茨城県、新たな産業廃棄物最終処分場の候補地に日立市選定


 茨城県は26日、新たな産業廃棄物最終処分場の候補地に日立市諏訪町を選定したと発表した。大井川和彦知事は記者会見で「候補地は私の育った場所だ。県が責任をもって安心安全な施設を整備する。ご理解ご協力をお願いしたい」と呼びかけた。ただ、日立市の小川春樹市長は難色を示しており、設置に向けた調整は難航する可能性がある。(永井大輔)

 県によると、新たな処分場は令和7年度から23年間の稼働予定で、5年ごろの着工を目指している。少なくとも、現処分場の「エコフロンティアかさま」と同等の基準を満たす施設を想定しており、整備費は200億円程度としている。地域振興などの対策も必要に応じて行うため、増額する可能性もある。

 県は今後、日立市と相談しつつ、住民への説明会やエコフロンティアかさまの見学会などを開き、理解を求めていく方針だ。大井川知事は「受け入れ自治体からすれば来てほしくない施設だろう。ただ、県全体では必要な施設でもある」と理解を求めた。

 県は昨年8月、基本方針を策定、有識者による客観的見地に基づき、県内全域から適切な地域の選定を行っていた。
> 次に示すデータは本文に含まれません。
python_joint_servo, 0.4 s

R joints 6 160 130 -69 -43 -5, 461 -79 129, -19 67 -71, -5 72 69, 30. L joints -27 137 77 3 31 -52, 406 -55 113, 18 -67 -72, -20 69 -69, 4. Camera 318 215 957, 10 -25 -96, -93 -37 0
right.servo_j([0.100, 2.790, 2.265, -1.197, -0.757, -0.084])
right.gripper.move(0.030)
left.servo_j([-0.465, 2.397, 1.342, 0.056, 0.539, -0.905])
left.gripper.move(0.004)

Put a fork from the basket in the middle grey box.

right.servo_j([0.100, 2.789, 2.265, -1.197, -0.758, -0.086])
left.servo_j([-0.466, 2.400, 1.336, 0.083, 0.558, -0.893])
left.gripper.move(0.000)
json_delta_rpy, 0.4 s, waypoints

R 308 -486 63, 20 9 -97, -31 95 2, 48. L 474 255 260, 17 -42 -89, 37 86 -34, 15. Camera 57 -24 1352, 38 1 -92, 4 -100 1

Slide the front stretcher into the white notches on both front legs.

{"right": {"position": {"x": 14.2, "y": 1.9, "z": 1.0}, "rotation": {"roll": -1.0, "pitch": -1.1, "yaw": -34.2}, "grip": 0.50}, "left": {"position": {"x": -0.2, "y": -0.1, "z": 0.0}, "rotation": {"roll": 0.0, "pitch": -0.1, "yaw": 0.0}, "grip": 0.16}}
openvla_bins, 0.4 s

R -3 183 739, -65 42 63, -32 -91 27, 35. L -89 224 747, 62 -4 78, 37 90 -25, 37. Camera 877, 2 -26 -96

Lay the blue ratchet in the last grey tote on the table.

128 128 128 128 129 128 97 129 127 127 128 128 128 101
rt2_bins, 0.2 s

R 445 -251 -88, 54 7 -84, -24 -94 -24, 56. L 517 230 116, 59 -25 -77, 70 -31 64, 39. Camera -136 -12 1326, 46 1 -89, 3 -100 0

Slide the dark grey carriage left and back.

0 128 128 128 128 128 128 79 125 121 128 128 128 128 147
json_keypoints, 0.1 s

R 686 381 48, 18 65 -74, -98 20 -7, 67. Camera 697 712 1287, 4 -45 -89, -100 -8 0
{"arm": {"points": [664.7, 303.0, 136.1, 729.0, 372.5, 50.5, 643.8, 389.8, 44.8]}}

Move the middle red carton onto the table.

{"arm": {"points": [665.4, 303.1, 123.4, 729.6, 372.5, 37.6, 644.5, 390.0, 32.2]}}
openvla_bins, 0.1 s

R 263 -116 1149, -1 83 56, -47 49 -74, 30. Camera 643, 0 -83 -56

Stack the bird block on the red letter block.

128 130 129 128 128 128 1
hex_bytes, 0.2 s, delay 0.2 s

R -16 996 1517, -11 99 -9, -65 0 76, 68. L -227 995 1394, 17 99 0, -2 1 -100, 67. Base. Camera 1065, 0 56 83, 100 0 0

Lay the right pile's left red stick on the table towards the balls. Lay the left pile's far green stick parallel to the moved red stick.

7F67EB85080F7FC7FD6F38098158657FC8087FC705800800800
今年2月には「日立市諏訪町」「常陸太田市和田町」「城里町上古内」の3地域まで絞り込み、5月には自然・生活環境への影響や事業効率性の観点から最適と判断した日立市を整備候補地に決めた。具体的には、水が浸透しにくい強固な岩盤があることや、候補地周辺の300メートル以内に住居がなく、生活環境への影響が少ないことが主な理由となった。

 これに対し、日立市の小川市長は同日、「誠に不本意であり、厳しく受け止める」などとするコメントを発表。「環境の保全には最大限の配慮が必要」とした上で「地元住民や各方面の理解なしには進められない」との立場を示した。同市は平成17年に環境都市宣言をしており、市民の環境への意識も高い。住民の理解を得るための調整は難航しそうだ。

 エコフロンティアかさま 笠間市福田に平成17年8月開業。廃棄物の埋立容量は約240万立方メートル。31年3月末時点で約64%が使用されており、県は令和7年度中には満杯となるとみている。廃棄物による汚水が岩盤や地面へ漏れ出さないための遮水工を4重構造(国の基準は2重)とするなど、廃棄物の受入基準や排水基準、排ガス基準を国の法令より厳しく設定している。